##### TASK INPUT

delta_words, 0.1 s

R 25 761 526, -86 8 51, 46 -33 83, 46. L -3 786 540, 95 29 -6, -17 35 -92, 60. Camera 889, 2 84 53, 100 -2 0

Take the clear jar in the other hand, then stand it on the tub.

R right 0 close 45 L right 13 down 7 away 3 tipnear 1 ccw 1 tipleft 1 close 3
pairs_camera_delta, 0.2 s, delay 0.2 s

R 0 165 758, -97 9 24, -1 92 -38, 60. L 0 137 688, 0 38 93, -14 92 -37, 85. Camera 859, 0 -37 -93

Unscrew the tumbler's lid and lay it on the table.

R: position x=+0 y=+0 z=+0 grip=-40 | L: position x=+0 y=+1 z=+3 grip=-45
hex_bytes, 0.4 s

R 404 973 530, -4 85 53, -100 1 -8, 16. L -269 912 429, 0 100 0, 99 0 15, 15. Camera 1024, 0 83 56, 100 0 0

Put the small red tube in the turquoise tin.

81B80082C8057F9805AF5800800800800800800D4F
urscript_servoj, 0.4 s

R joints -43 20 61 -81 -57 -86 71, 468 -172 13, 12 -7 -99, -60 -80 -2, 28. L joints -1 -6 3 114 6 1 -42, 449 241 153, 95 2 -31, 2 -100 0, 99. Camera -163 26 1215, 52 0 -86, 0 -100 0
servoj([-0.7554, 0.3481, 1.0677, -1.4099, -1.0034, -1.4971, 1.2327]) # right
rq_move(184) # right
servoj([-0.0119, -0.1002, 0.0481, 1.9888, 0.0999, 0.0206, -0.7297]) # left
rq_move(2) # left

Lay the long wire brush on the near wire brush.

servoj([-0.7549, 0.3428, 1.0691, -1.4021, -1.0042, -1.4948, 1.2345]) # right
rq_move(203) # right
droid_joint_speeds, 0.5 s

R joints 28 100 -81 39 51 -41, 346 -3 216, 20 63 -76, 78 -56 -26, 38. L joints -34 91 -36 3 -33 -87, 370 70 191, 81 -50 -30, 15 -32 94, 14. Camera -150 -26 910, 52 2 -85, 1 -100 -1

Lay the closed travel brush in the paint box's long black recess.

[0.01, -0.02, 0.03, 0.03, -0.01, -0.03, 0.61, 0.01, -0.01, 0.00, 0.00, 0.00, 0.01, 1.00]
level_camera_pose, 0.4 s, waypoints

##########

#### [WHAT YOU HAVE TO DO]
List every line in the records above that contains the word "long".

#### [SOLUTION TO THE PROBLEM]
Lay the long wire brush on the near wire brush.
Lay the closed travel brush in the paint box's long black recess.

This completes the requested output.